Skold – Dies Irae

Dies Irae Album Cover Art

Skold – Dies Irae
Cleopatra Records
Release Date: 05/03/2021
Running Time: 38:18
Review by Wallace Magri

Tim Skold is well known as a multi-instrumentalist, synth programmer plus a highly requested composer and music producer. His first musical journey was around 1987 with the Swedish Glam/Sleaze Metal band Shotgun Messiah, that recorded three albums and, by the way, the last Shotgun Messiah’s release, “Violent New Breed” (1993), was one of the very first Industrial Glam/Rock albums to date.

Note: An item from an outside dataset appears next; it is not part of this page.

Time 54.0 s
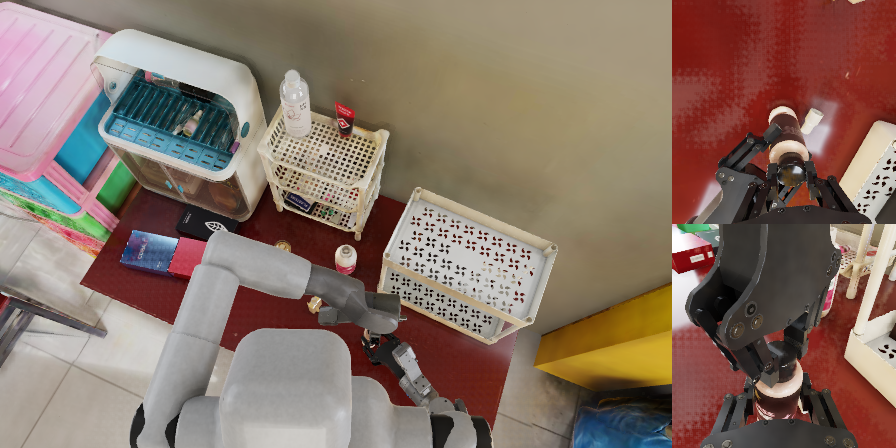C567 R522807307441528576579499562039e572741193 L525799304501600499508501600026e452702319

After splitting Shotgun Messiah, Tim Skold launched himself into a solo career, releasing “Skold” in 1996, and right after that, he was invited to join KMFDM.

For those who are not that familiar with Industrial Rock/Metal Music, KMFDM is an institution in that genre. They were one of the pioneers on turning the noisy-non-commercial Industrial’s original proposal (search for Throbbing Gristle on google) into a more electronic Heavy Oriented sound, once they realized that it would be a cool idea to sample really extreme heavy guitar riffs and repeat them to the limit, until it becomes a wall of sound that fit just fine with the Industrial noisy beats and raging vocal performances.

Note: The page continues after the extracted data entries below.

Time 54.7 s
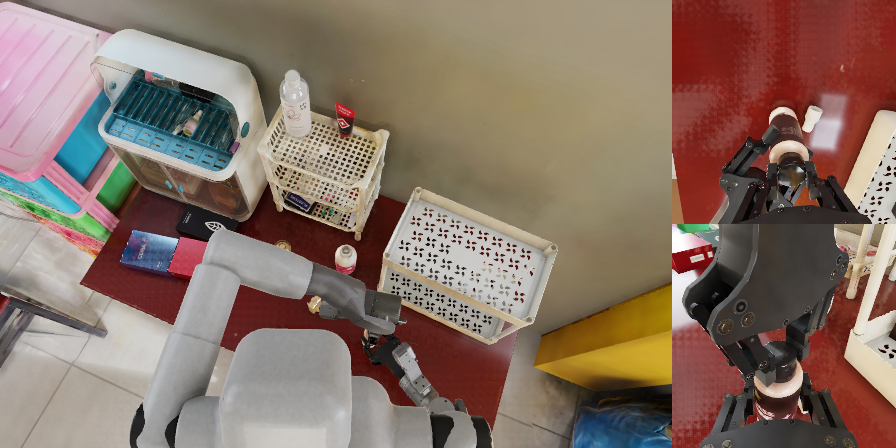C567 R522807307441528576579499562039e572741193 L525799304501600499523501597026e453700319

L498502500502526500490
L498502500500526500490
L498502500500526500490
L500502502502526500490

Tim Skold collaborated on KMFDM’s 1997 album “Symbols” and remained in the band for “Adios”, released in 1999. After leaving KMFDM he started to produce and compose with Marilyn Manson and ended up playing bass guitar on “The Golden Age Of Grotesque” (2003) and also composed all the songs, programmed the samples and produced Marilyn Manson’s 2007 underrated album “Eat Me, Drink Me”. On that album there were lots of good guitar licks and solos, performed by Tim Skold. On ‘Evidence’ I heard the best guitar solo ever, on a Manson album (I am sorry, John 5…).

Anyway, after being fired from Marilyn Manson, Tim Skold went back to his solo career for good, releasing “Anomie” (2011), “The Undoing” (2016) and “Never is Now” (2019). On those albums, Skold flirted a lot with Electro Synth Industrial and relegated the live guitar element to a second place role.

“Dies Irae”, on the other hand, is another kind of monster. “So let me start from the beginning, because that will help you understand”*. Skold’s fifth album is mostly built over ferocious live guitar riffs, as heard right in the first song, ‘Dirty Horizon’. That reminded me of Mercyful Fate’s ‘Don’t Break The Oath’ NWOBHM Satanic Music (which was my favourite bedtime nightmare music, in my messed up childhood back in the 80’s).If you enjoy those kind of guitar oriented Metal songs, but also accept some dark-electro ambience in the seasoning, just listen to ‘This Is The Way’, and tell me what you think about that kick ass guitar solo in the middle. On ‘Unspoken’ Tim Skold has, arguably, performed his best guitar solo to date (* By the way, I’ve taken the first verse of the ‘Unspoken’ lyrics to help me to introduce my impressions on the album)

After listening to “Dies Irae” a bunch of times, it felt like Tim Skold is in his best shape ever, delivering the kind of music that he helped to create along with KMFDM and mostly in the Marilyn Manson years, from whom he inherited that peculiar singing technique. So, beware, because Tim Skold’s vocals are something that the listeners need to get used to. Don’t expect something like King Diamond here because he sings in a constant growling and distorted style, for the purpose of expressing his feelings through his viscera.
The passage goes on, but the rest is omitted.